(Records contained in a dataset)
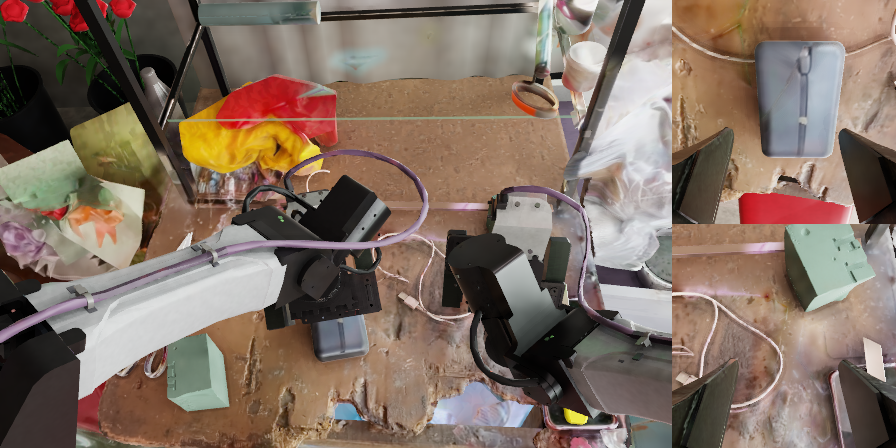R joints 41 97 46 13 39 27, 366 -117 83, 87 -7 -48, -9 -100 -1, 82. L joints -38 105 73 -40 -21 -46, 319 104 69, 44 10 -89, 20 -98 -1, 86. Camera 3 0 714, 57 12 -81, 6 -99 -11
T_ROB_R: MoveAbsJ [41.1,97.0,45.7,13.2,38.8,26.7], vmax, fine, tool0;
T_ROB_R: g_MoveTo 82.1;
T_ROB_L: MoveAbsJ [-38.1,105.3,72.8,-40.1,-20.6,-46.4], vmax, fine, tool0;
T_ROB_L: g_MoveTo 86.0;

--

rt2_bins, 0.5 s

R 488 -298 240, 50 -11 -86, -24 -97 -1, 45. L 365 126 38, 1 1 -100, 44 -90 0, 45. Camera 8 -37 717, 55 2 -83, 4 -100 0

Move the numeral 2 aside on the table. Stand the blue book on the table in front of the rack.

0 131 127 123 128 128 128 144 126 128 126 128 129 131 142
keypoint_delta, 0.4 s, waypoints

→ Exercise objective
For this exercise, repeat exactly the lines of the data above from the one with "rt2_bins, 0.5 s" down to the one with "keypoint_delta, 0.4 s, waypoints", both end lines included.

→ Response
rt2_bins, 0.5 s

R 488 -298 240, 50 -11 -86, -24 -97 -1, 45. L 365 126 38, 1 1 -100, 44 -90 0, 45. Camera 8 -37 717, 55 2 -83, 4 -100 0

Move the numeral 2 aside on the table. Stand the blue book on the table in front of the rack.

0 131 127 123 128 128 128 144 126 128 126 128 129 131 142
keypoint_delta, 0.4 s, waypoints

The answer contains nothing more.